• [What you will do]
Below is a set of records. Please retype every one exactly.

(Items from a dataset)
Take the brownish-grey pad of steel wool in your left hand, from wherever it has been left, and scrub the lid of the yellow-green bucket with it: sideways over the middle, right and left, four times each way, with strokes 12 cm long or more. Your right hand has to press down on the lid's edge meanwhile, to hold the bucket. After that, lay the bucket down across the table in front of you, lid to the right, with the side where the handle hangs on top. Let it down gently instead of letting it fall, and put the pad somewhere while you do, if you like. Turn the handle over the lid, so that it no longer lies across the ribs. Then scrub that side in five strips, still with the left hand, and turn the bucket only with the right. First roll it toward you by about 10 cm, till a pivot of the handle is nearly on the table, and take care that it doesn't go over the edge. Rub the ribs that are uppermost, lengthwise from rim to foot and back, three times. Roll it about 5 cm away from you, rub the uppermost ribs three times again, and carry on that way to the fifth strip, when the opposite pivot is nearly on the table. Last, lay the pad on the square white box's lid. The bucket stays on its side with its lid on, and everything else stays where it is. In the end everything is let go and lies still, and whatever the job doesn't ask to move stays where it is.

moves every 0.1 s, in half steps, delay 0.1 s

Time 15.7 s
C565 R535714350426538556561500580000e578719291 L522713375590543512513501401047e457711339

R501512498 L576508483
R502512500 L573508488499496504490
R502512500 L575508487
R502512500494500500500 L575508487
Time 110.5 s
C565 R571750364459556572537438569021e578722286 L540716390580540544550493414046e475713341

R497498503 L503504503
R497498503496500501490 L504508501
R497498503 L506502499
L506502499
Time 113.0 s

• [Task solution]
Take the brownish-grey pad of steel wool in your left hand, from wherever it has been left, and scrub the lid of the yellow-green bucket with it: sideways over the middle, right and left, four times each way, with strokes 12 cm long or more. Your right hand has to press down on the lid's edge meanwhile, to hold the bucket. After that, lay the bucket down across the table in front of you, lid to the right, with the side where the handle hangs on top. Let it down gently instead of letting it fall, and put the pad somewhere while you do, if you like. Turn the handle over the lid, so that it no longer lies across the ribs. Then scrub that side in five strips, still with the left hand, and turn the bucket only with the right. First roll it toward you by about 10 cm, till a pivot of the handle is nearly on the table, and take care that it doesn't go over the edge. Rub the ribs that are uppermost, lengthwise from rim to foot and back, three times. Roll it about 5 cm away from you, rub the uppermost ribs three times again, and carry on that way to the fifth strip, when the opposite pivot is nearly on the table. Last, lay the pad on the square white box's lid. The bucket stays on its side with its lid on, and everything else stays where it is. In the end everything is let go and lies still, and whatever the job doesn't ask to move stays where it is.

moves every 0.1 s, in half steps, delay 0.1 s

Time 15.7 s
C565 R535714350426538556561500580000e578719291 L522713375590543512513501401047e457711339

R501512498 L576508483
R502512500 L573508488499496504490
R502512500 L575508487
R502512500494500500500 L575508487
Time 110.5 s
C565 R571750364459556572537438569021e578722286 L540716390580540544550493414046e475713341

R497498503 L503504503
R497498503496500501490 L504508501
R497498503 L506502499
L506502499
Time 113.0 s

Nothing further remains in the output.